This medication, developed by the Biogen laboratory under the name Qalsody, “is not likely to meet an insufficiently covered medical need”concluded this week the High Health Authority (HAS).
The authority therefore refused so-called access “early” to this treatment, a procedure which allows reimbursement of a drug even though current studies have not yet fully demonstrated its benefit.
Qasoldy, based on the tofersen molecule, aims to slow the progression of Charcot disease (amyotrophic lateral sclerosis), but only targets patients with a particular genetic form, representing only a small percentage of patients.
However, it has raised great hope among patients because it was approved in recent months by health authorities in the United States and the European Union (EU), very rare news for this disease with almost no treatment.
The French HAS therefore did not follow this example, a divergence which can be explained by an uncertain benefit in view of the study carried out by Biogen.
A decision “cruel and unacceptable”
Published in 2022 in the New England Journal of Medicinethis study did not demonstrate a real slowing down of the symptoms of the disease, even if it had demonstrated an effect on its biological markers.

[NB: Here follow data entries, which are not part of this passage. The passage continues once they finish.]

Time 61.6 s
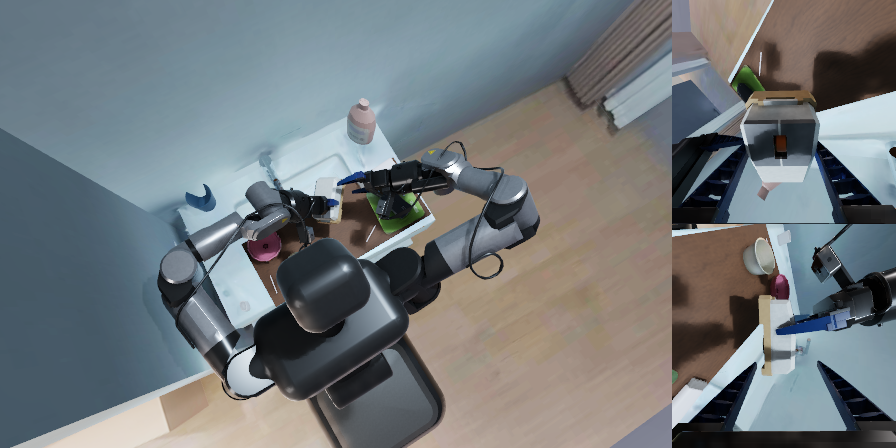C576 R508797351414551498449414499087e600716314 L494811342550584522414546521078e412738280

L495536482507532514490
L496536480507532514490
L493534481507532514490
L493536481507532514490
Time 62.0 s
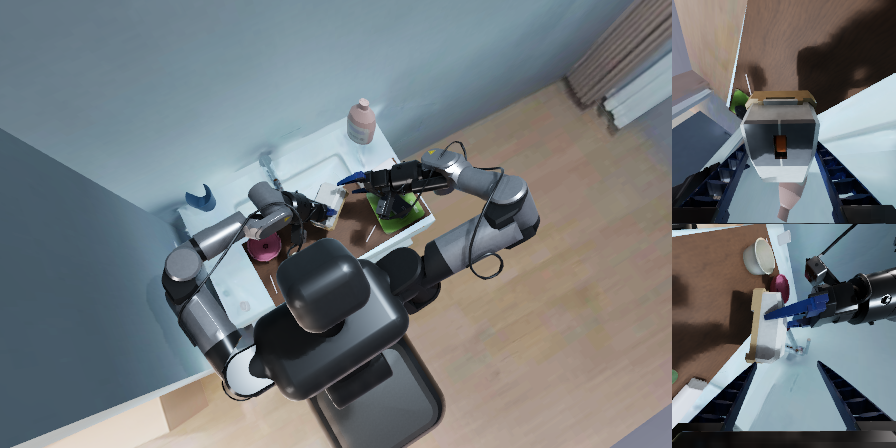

The promoters of the treatment consider that this last point gives hope for an effect on the symptoms if Qalsody is given earlier, before the first clinical signs of the disease. But this hypothesis remains uncertain.
However, the HAS’s decision provoked the anger of the main French association fighting the disease, the Association for Research on ALS (ARSLA), which regrets that “France plans[e] to deprive those affected of their only hope”.
https://www.whatsupdoc-lemag.fr/article/maladie-de-charcot-le-senateur-gilbert-bouchet-malade-emeut-le-senat-et-defend-une
In a press release published Friday, she described the HAS decision as “cruel and unacceptable”by calling on the President of the Republic, Emmanuel Macron.